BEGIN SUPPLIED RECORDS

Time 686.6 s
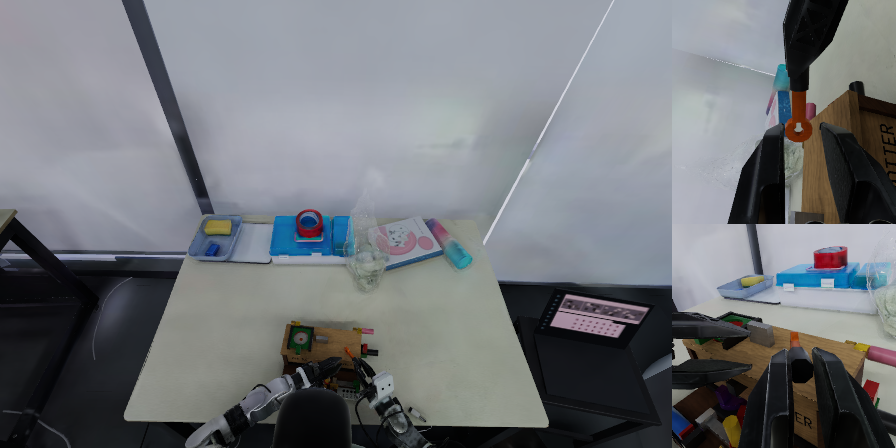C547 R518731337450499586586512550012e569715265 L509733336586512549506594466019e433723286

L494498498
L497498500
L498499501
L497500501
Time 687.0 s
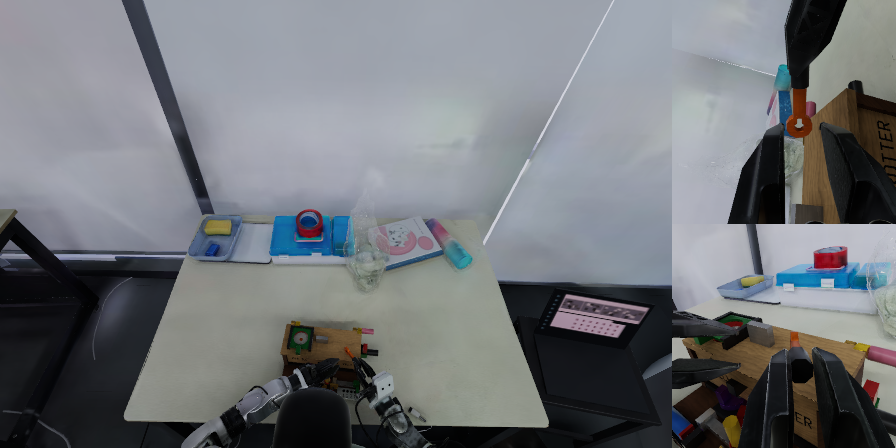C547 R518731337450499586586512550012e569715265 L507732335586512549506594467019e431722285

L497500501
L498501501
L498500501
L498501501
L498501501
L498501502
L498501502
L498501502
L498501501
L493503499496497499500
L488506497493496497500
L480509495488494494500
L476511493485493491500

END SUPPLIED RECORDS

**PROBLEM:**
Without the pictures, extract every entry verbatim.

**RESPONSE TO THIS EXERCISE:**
Time 686.6 s
C547 R518731337450499586586512550012e569715265 L509733336586512549506594466019e433723286

L494498498
L497498500
L498499501
L497500501
Time 687.0 s
C547 R518731337450499586586512550012e569715265 L507732335586512549506594467019e431722285

L497500501
L498501501
L498500501
L498501501
L498501501
L498501502
L498501502
L498501502
L498501501
L493503499496497499500
L488506497493496497500
L480509495488494494500
L476511493485493491500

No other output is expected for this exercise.